The addition of success fees on legal costs through Conditional Fee Agreements (CFAs) and the use of After The Event (ATE) Insurance to manage litigation risk has been a recent hot topic. The recoverability of these approaches is one of the focuses of Lord Justice Jackson’s review on reforming civil litigation costs in England and Wales and has been in the press lately following the European Court of Human Rights decision in the Naomi Campbell libel case.
In his recent decision in Redwing, Mr Justice Akenhead looked at the risk involved in seeking enforcement of an Adjudicator’s Award and how that risk should be reflected in any CFA success fee or ATE premium the successful party may seek to recover as part of its costs.
The usual position for litigation costs is that they should 'follow the event', that is, the successful party will usually recover its reasonable costs of the proceedings. However, the usual position in adjudication is that each party pays their own costs, unless the parties have agreed otherwise.
But if a successful party seeks to enforce the Adjudicator’s Award (almost always in the Technology and Construction Court (TCC)), options for managing litigation risk such as entering into a CFA and/or obtaining ATE Insurance come into play.
A CFA can allow a party to only pay the other side’s costs if it loses its claim, with that risk balanced by an 'uplift', often at 100 percent, in their own solicitor’s costs if they succeed. ATE Insurance allows a party to insure against its potential liability to pay the other side’s costs if they are not successful.
In deciding Redwing v Wishart, Akenhead J set out a number of key principles, confirming important issues to keep in mind when considering enforcement of an Adjudicator’s Award:
The following are some of the points arising:
- Such proceedings are relatively low risk for parties seeking enforcement as “the large majority….are successful”
- As such, “the courts…will think long and hard about allowing substantial CFA mark-ups”

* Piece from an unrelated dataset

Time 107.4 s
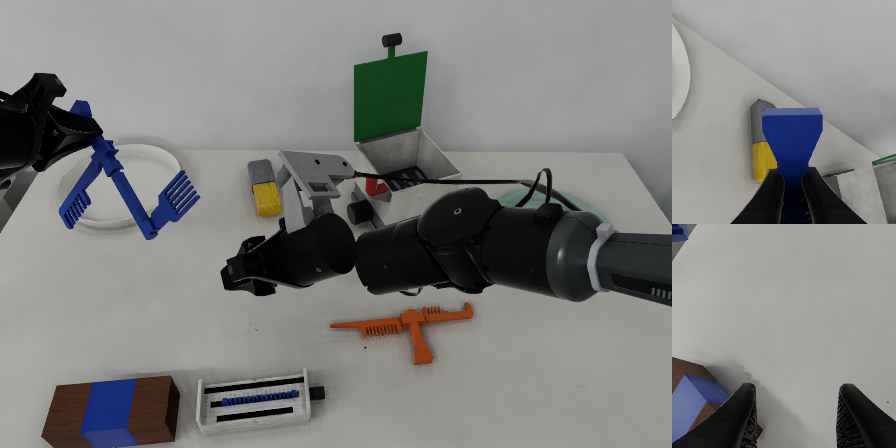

- The courts will look to assess whether funding and risk arrangements were “reasonable and proportionate” and will guard against their use as a “commercial threat” by one party against the other
In these proceedings, Redwing entered into a CFA with their solicitors for the enforcement proceedings which included a 100 percent success fee, meaning the costs they sought to recover would double from £13,282 to £26,565, if they succeeded. Redwing also obtained ATE Insurance for cover against £20,000 of Wishart’s costs, in the event Redwing lost the enforcement proceedings. Redwing sought to recover the £8,500 premium it paid for this insurance as part of their costs of the proceedings, if they succeeded, which they did.
In his decision, Akenhead J made clear that the key consideration, when looking at whether CFAs and ATE Insurance premiums should be recoverable, is the level of risk facing the parties when such arrangements are entered into. This then informs the court as to whether those arrangements were “reasonable and proportionate” for the purpose of deciding costs.
Given the limited grounds for resisting enforcement of an Adjudicator’s Award and the resulting high rate of success for parties seeking to do so, Akenhead J emphasised that the courts will look very closely at success fee rates and premiums applied in such proceedings. In this case, he allowed Redwing only 20 percent of both its success fee and ATE premium on the basis that the risk of losing “was sufficiently low to undermine the reasonableness of imposing anywhere near [the] 100%” uplift sought.
What does this mean? The treatment given to CFAs and ATE Insurance by Akenhead J in Redwing is no different to the treatment given in cases in other courts and types of dispute. However, the judgment makes clear that when seeking to enforce an Adjudicator’s Award, the TCC will “think long and hard” about the actual risk of such litigation and will guard against parties using these steps as “commercial threat” to force a result.